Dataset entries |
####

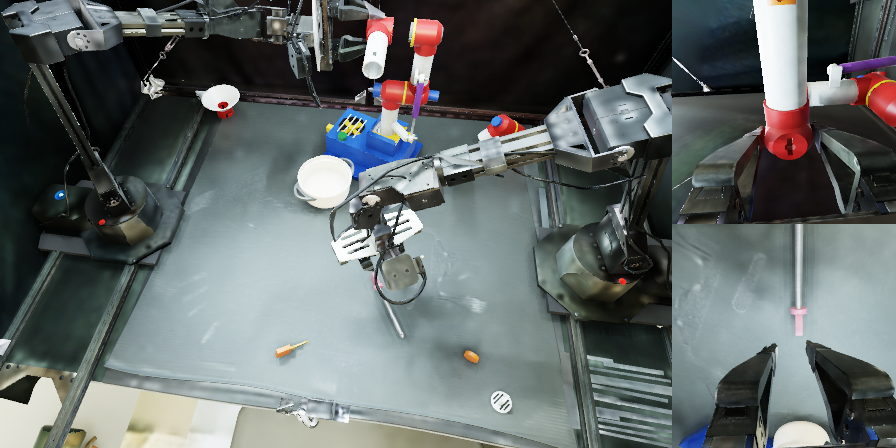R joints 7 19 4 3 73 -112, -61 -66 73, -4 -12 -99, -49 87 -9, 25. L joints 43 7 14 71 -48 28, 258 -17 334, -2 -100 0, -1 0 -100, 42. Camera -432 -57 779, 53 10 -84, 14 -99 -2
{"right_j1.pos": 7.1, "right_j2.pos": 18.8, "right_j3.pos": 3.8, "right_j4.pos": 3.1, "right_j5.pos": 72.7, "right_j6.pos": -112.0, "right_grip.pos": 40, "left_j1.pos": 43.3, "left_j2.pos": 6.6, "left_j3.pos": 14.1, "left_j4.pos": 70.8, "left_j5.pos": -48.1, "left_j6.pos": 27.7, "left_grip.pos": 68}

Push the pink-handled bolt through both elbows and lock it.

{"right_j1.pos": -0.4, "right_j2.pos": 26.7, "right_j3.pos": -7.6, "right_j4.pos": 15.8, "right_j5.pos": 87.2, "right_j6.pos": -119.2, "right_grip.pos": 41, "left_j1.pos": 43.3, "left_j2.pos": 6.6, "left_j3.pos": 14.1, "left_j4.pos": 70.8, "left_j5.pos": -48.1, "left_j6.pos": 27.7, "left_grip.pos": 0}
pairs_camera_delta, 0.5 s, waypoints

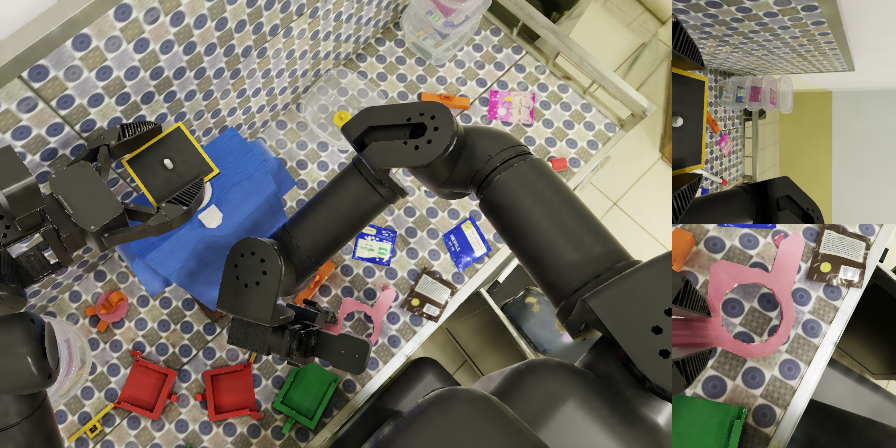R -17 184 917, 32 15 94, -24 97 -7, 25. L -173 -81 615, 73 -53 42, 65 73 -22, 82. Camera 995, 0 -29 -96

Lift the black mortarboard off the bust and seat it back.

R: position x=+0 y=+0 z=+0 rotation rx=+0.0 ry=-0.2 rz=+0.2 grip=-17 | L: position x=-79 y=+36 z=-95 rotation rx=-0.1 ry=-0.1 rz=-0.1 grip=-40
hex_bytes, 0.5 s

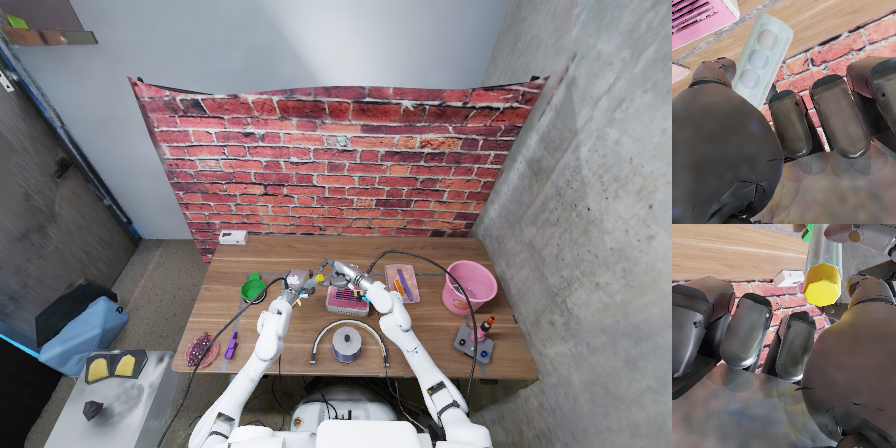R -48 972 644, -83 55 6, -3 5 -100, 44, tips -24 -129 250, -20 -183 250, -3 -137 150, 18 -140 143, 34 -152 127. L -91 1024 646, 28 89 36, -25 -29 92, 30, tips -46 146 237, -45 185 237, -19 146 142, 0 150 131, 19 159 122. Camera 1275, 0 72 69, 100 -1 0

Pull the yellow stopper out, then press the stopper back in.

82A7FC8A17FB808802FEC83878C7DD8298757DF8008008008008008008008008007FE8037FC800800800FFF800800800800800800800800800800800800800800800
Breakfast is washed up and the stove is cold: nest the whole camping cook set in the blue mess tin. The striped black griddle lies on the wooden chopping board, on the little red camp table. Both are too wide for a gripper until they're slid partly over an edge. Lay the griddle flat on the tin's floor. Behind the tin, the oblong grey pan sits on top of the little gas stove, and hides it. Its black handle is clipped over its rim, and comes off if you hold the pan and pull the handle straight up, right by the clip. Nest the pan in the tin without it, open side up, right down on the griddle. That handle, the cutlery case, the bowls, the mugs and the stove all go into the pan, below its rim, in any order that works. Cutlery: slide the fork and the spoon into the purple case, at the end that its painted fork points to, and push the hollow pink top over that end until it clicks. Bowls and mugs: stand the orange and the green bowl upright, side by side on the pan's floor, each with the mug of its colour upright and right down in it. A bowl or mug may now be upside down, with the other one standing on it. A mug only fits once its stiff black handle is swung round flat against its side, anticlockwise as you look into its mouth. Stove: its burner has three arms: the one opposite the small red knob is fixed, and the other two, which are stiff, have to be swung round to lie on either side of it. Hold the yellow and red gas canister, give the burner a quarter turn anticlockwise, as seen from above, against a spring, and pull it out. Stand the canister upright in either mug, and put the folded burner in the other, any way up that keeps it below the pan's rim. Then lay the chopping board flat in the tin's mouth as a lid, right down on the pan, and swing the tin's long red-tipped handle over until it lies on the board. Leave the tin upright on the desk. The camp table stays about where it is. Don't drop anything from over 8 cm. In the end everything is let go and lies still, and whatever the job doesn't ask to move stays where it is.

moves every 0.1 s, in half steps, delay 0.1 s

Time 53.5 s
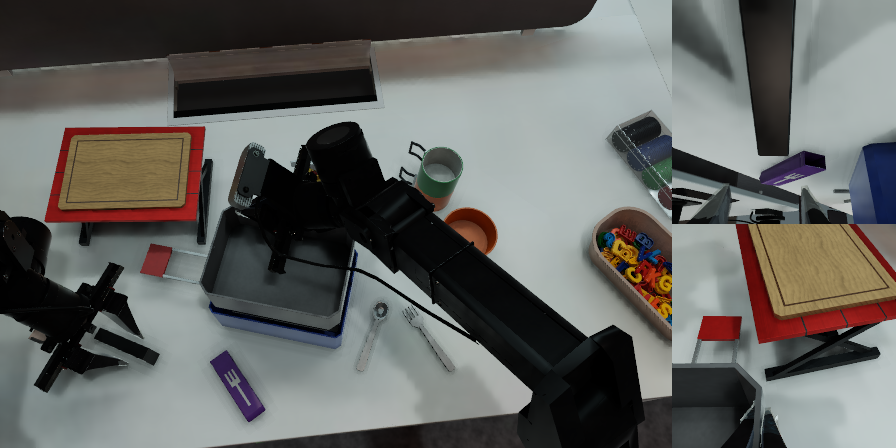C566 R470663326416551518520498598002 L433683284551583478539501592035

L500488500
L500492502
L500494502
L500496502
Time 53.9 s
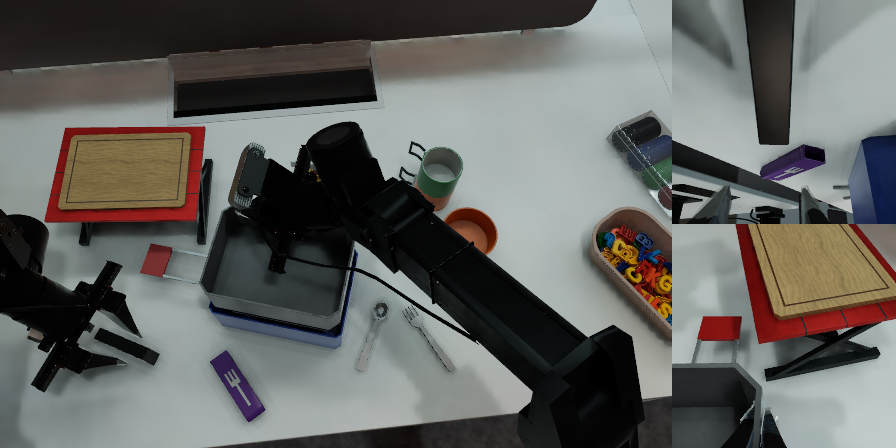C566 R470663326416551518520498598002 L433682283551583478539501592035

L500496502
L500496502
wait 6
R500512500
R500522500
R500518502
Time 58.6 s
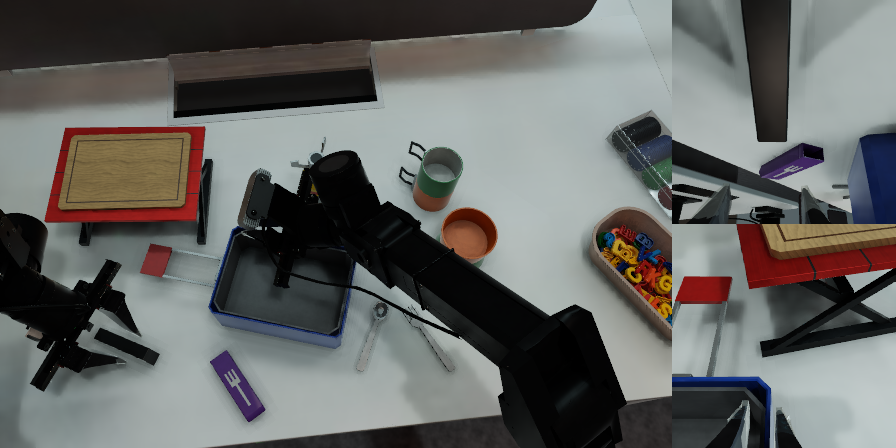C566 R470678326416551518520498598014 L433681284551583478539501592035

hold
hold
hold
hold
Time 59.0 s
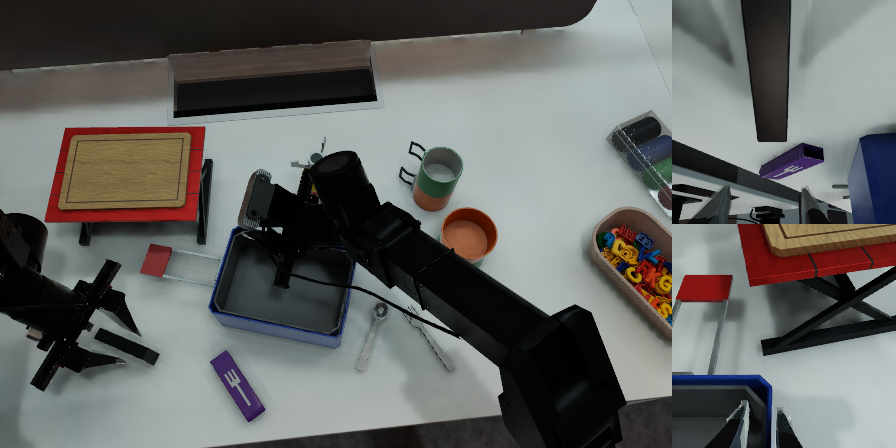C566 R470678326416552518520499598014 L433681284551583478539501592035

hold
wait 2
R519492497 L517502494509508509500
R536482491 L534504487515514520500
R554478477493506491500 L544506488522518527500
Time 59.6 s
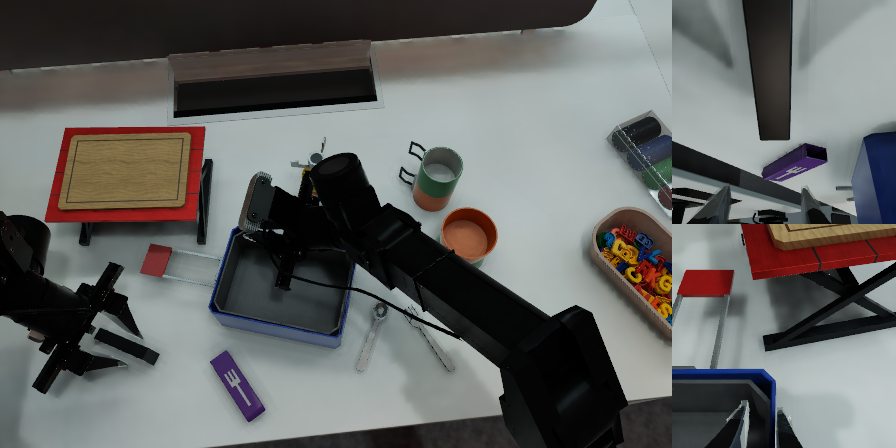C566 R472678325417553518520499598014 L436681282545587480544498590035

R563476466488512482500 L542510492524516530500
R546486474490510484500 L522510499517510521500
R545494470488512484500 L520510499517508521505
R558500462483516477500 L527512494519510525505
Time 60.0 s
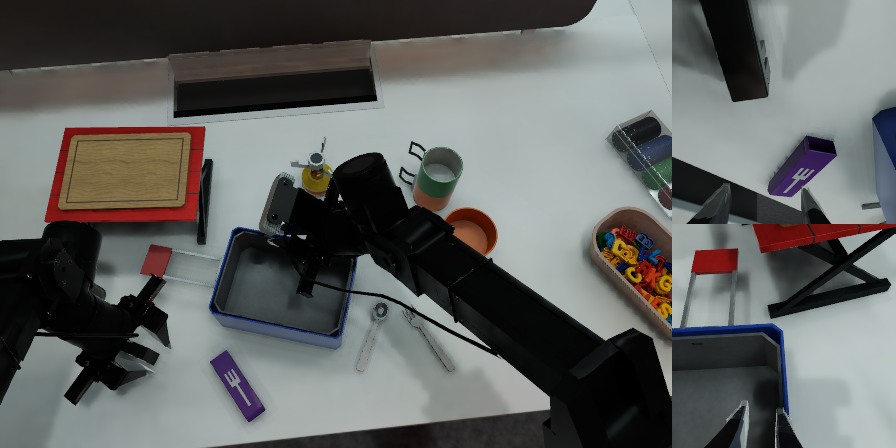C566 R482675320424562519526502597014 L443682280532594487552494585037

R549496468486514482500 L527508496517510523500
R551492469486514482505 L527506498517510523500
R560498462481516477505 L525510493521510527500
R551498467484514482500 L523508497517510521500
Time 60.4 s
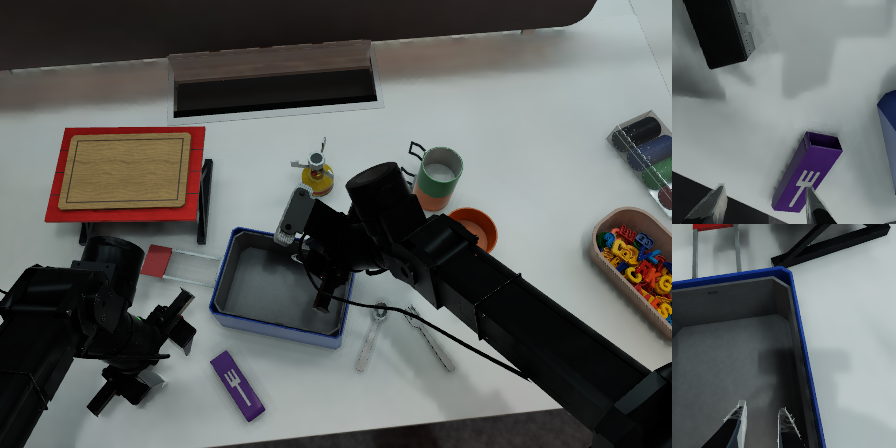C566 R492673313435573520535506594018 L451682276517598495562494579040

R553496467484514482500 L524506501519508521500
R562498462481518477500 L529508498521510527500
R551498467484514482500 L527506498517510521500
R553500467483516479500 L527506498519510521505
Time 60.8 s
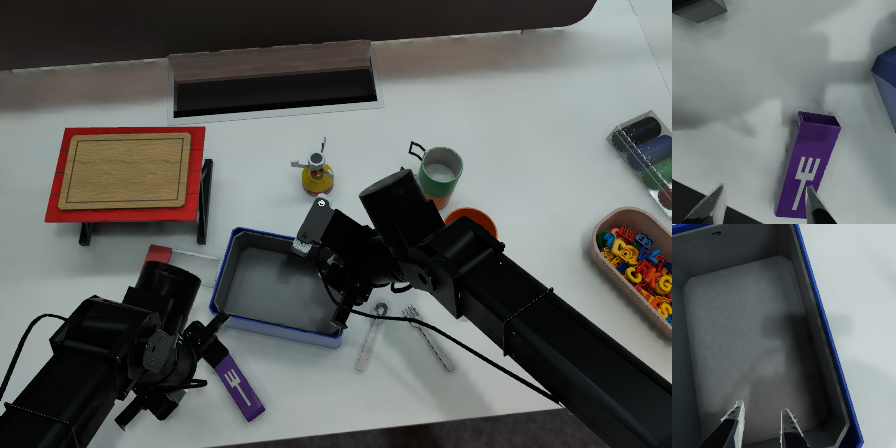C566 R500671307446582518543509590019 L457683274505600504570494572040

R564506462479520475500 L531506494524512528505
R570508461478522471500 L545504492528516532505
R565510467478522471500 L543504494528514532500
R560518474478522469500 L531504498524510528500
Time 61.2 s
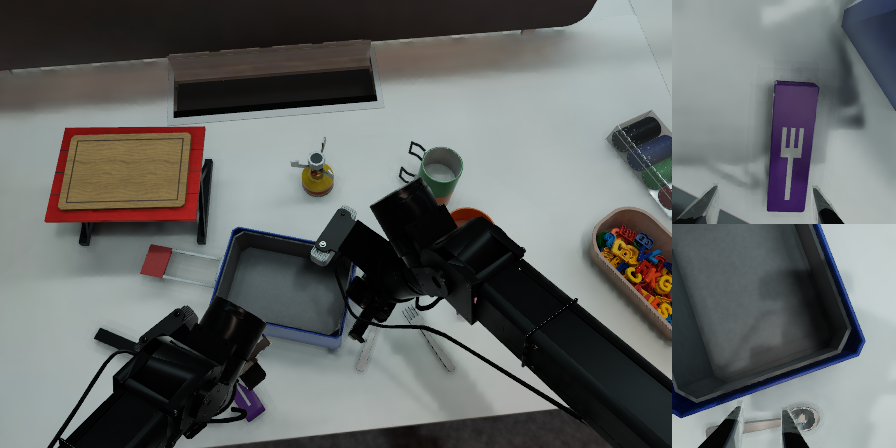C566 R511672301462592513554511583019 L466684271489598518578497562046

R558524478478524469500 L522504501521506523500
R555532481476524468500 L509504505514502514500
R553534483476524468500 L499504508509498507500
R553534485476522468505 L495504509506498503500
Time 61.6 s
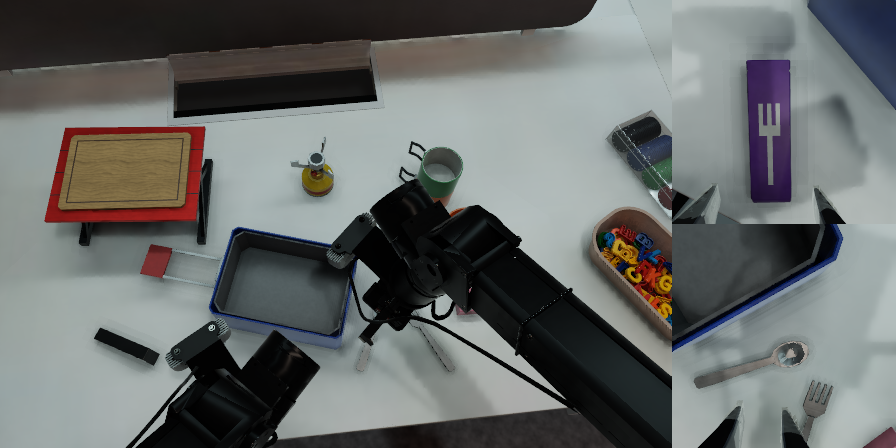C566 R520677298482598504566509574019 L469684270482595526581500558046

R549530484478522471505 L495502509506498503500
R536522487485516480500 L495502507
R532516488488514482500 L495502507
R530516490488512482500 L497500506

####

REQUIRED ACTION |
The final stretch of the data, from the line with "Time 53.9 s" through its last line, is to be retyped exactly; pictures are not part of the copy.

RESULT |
Time 53.9 s
C566 R470663326416551518520498598002 L433682283551583478539501592035

L500496502
L500496502
wait 6
R500512500
R500522500
R500518502
Time 58.6 s
C566 R470678326416551518520498598014 L433681284551583478539501592035

hold
hold
hold
hold
Time 59.0 s
C566 R470678326416552518520499598014 L433681284551583478539501592035

hold
wait 2
R519492497 L517502494509508509500
R536482491 L534504487515514520500
R554478477493506491500 L544506488522518527500
Time 59.6 s
C566 R472678325417553518520499598014 L436681282545587480544498590035

R563476466488512482500 L542510492524516530500
R546486474490510484500 L522510499517510521500
R545494470488512484500 L520510499517508521505
R558500462483516477500 L527512494519510525505
Time 60.0 s
C566 R482675320424562519526502597014 L443682280532594487552494585037

R549496468486514482500 L527508496517510523500
R551492469486514482505 L527506498517510523500
R560498462481516477505 L525510493521510527500
R551498467484514482500 L523508497517510521500
Time 60.4 s
C566 R492673313435573520535506594018 L451682276517598495562494579040

R553496467484514482500 L524506501519508521500
R562498462481518477500 L529508498521510527500
R551498467484514482500 L527506498517510521500
R553500467483516479500 L527506498519510521505
Time 60.8 s
C566 R500671307446582518543509590019 L457683274505600504570494572040

R564506462479520475500 L531506494524512528505
R570508461478522471500 L545504492528516532505
R565510467478522471500 L543504494528514532500
R560518474478522469500 L531504498524510528500
Time 61.2 s
C566 R511672301462592513554511583019 L466684271489598518578497562046

R558524478478524469500 L522504501521506523500
R555532481476524468500 L509504505514502514500
R553534483476524468500 L499504508509498507500
R553534485476522468505 L495504509506498503500
Time 61.6 s
C566 R520677298482598504566509574019 L469684270482595526581500558046

R549530484478522471505 L495502509506498503500
R536522487485516480500 L495502507
R532516488488514482500 L495502507
R530516490488512482500 L497500506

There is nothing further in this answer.